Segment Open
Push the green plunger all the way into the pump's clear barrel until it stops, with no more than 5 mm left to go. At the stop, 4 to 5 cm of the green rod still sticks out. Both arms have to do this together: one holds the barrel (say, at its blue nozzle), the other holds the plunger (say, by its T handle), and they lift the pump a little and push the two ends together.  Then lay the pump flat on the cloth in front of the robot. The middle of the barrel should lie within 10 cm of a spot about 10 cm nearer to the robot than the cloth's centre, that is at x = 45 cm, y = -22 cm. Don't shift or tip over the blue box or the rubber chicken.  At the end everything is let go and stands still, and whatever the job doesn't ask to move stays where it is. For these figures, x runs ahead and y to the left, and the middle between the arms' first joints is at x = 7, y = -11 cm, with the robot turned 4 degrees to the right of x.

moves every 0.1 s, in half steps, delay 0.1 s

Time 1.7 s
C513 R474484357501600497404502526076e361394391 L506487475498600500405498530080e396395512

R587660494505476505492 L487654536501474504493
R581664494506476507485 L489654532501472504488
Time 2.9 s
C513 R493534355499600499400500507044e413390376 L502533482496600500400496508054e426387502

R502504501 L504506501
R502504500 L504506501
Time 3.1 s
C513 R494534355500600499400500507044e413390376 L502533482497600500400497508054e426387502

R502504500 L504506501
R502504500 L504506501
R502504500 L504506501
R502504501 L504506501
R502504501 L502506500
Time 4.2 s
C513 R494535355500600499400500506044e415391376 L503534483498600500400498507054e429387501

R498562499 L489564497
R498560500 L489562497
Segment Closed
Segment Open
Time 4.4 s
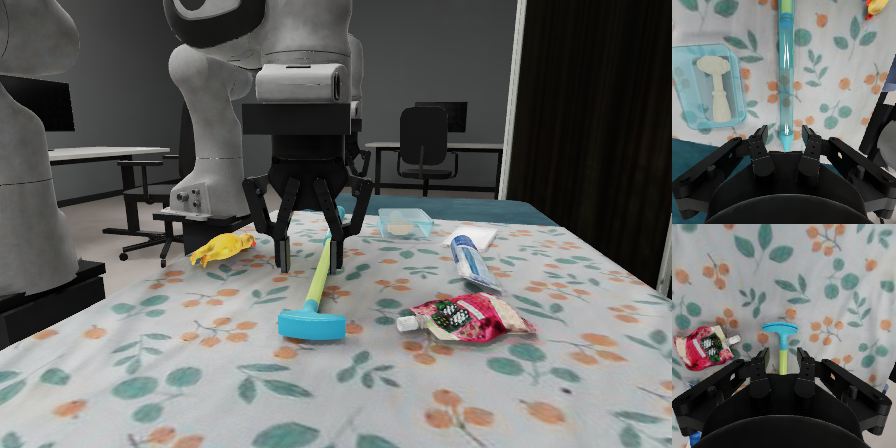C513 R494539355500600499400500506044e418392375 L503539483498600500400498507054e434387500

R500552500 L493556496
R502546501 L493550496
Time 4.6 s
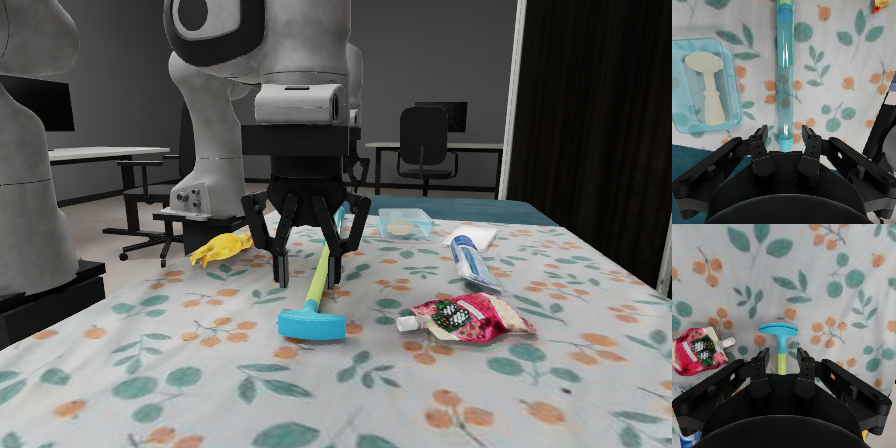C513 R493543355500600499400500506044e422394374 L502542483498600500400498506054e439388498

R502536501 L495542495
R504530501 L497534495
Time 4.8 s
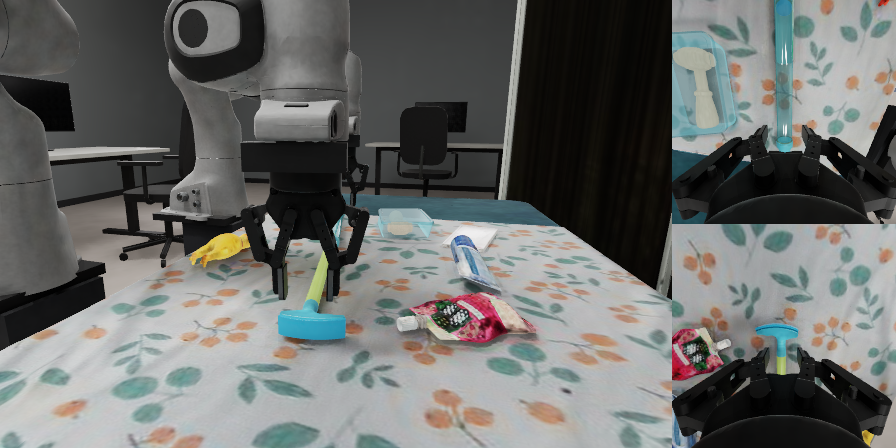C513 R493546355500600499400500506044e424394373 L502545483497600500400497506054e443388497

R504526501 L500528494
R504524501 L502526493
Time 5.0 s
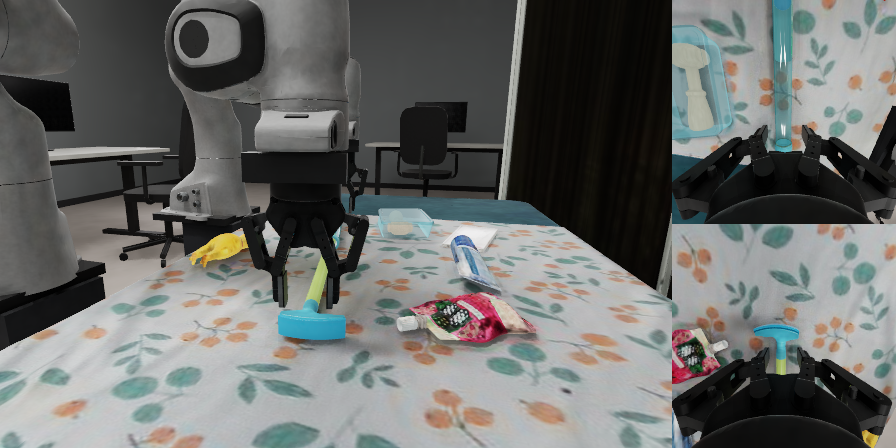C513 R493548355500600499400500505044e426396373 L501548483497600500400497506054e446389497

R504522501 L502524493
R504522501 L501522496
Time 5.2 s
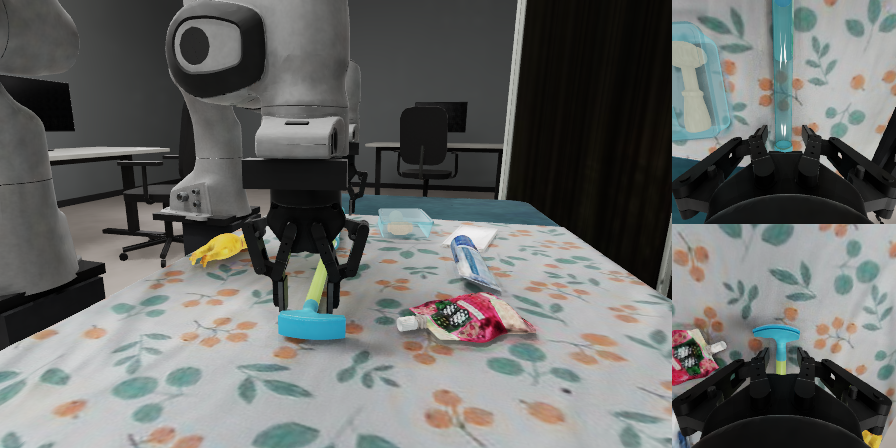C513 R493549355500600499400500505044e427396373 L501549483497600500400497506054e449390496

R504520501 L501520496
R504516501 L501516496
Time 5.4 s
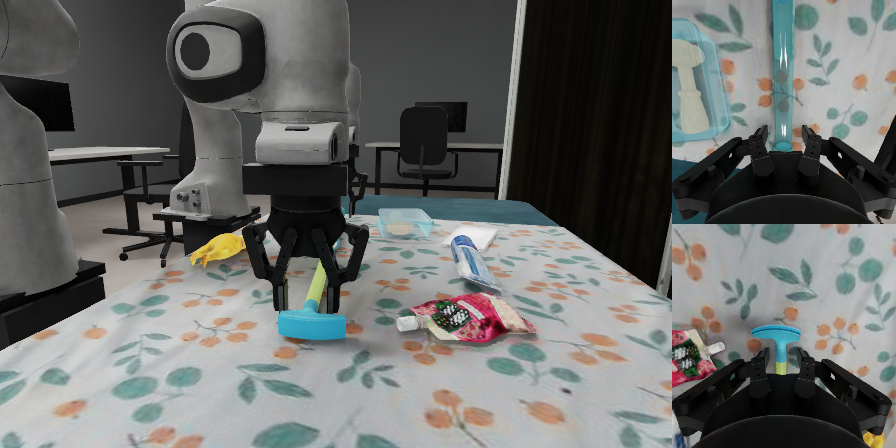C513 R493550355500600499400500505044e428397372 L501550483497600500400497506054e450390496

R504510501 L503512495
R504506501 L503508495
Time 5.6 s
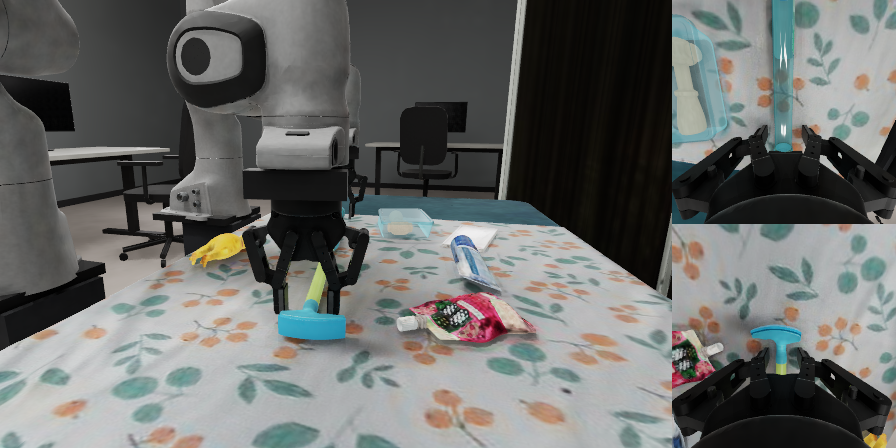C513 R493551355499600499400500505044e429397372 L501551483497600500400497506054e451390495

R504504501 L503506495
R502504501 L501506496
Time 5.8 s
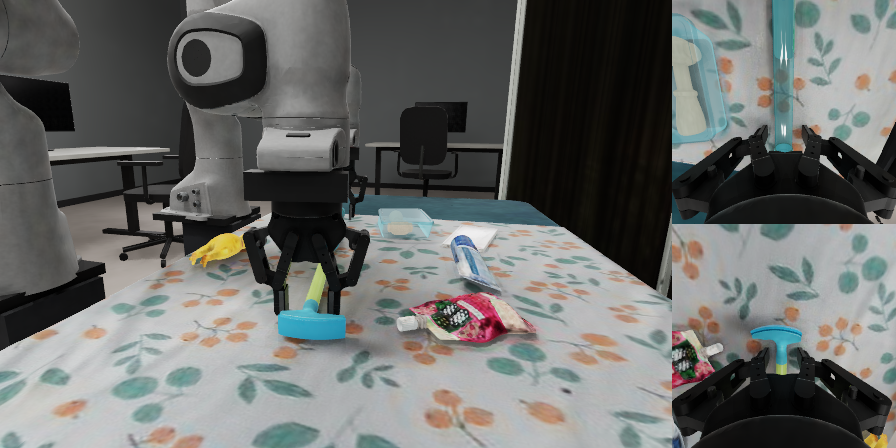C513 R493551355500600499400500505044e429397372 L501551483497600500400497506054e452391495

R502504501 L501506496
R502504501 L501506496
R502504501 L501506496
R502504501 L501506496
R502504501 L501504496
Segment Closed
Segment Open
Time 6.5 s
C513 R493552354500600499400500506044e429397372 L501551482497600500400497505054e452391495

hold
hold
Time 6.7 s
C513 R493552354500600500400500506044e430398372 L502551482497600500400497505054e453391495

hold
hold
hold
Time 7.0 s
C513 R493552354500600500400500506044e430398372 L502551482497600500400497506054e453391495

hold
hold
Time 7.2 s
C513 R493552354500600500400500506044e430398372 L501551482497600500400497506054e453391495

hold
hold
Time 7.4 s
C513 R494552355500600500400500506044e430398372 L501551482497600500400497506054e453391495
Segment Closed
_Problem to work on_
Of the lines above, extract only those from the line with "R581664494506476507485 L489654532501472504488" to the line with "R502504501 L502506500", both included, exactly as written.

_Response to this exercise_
R581664494506476507485 L489654532501472504488
Time 2.9 s
C513 R493534355499600499400500507044e413390376 L502533482496600500400496508054e426387502

R502504501 L504506501
R502504500 L504506501
Time 3.1 s
C513 R494534355500600499400500507044e413390376 L502533482497600500400497508054e426387502

R502504500 L504506501
R502504500 L504506501
R502504500 L504506501
R502504501 L504506501
R502504501 L502506500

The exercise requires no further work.